Operation Method Of Bone Marrow Puncture Needle Puncture

Nov 27, 2015

1. Selection of the puncture site ①The anterior superior iliac spine: 1~2cm above the back of the anterior superior iliac spine is often used as the puncture point, where the bone surface is relatively flat, easy to fix, convenient and safe to operate; ②posterior superior iliac spine: located in the sacral spine Bone protruding parts on both sides and above the buttocks; ③Sternal stem: This is where the bone marrow content is rich. When the puncture fails at the above parts, the sternal stem can be punctured, but the bone here is thin, and there are atria and large blood vessels behind. Penetration is dangerous and is rarely used; ④Lumbar spinous process: Located at the protrusion of the lumbar spinous process, it is rarely used.

2. Position When puncturing the sternum and anterior superior iliac spine, take the supine position.
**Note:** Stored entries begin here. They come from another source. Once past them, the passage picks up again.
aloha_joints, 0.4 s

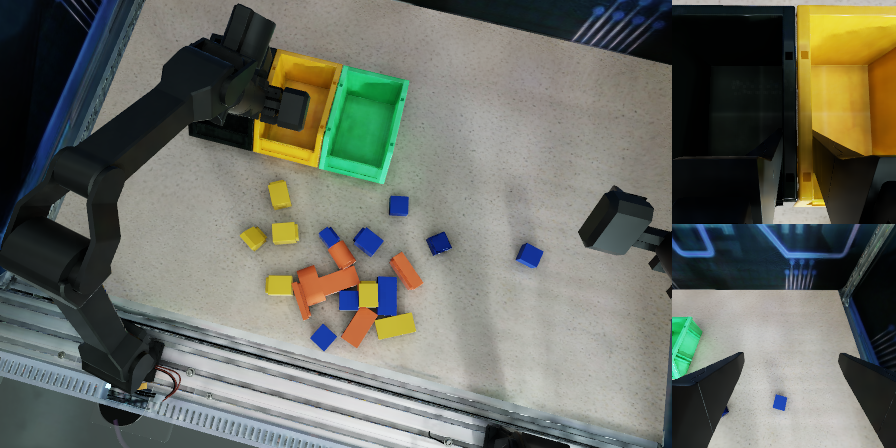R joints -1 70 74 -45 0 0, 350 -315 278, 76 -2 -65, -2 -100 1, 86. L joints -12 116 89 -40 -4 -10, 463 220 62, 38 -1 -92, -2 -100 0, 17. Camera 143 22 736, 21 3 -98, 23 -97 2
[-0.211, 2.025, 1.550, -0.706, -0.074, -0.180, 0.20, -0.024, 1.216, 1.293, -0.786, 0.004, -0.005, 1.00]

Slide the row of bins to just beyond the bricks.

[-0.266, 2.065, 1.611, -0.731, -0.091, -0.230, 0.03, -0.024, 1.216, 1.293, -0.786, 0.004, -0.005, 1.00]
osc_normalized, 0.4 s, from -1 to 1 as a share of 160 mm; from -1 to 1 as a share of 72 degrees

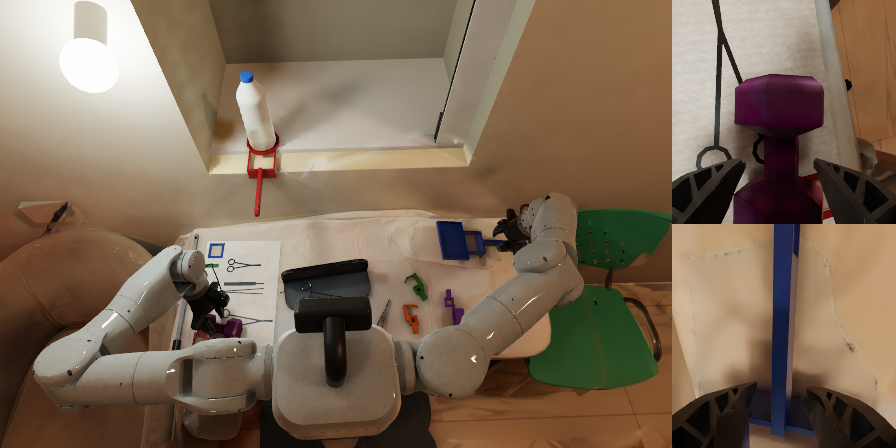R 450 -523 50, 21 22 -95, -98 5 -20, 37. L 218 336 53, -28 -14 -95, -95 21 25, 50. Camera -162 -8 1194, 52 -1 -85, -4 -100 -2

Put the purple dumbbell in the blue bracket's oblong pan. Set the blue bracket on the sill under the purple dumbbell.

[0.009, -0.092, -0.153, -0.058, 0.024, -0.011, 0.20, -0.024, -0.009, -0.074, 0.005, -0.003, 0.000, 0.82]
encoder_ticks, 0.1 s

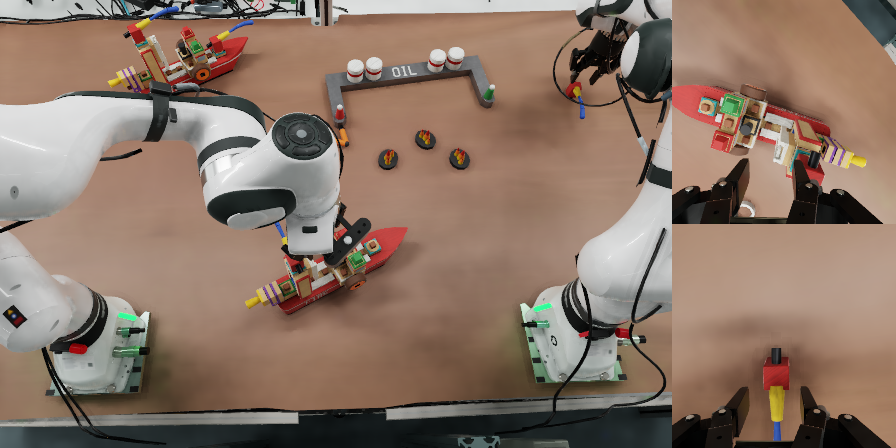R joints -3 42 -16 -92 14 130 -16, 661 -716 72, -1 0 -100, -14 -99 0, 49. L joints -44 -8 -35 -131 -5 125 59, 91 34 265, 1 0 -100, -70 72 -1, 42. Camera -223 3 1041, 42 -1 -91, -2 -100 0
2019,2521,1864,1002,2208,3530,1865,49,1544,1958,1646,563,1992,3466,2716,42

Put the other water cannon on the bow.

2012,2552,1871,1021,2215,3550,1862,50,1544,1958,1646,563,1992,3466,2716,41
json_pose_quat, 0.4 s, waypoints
The former needs to be cushioned on the back to make the chest slightly protrude. Lateral superior iliac spine puncture should be taken laterally. When puncturing the spinous process of the lumbar spine, take a sitting or lateral position.

3. Routinely disinfect the skin, wear sterile gloves, spread a sterile hole towel, and use 2% lidocaine for local infiltration anesthesia until the periosteum.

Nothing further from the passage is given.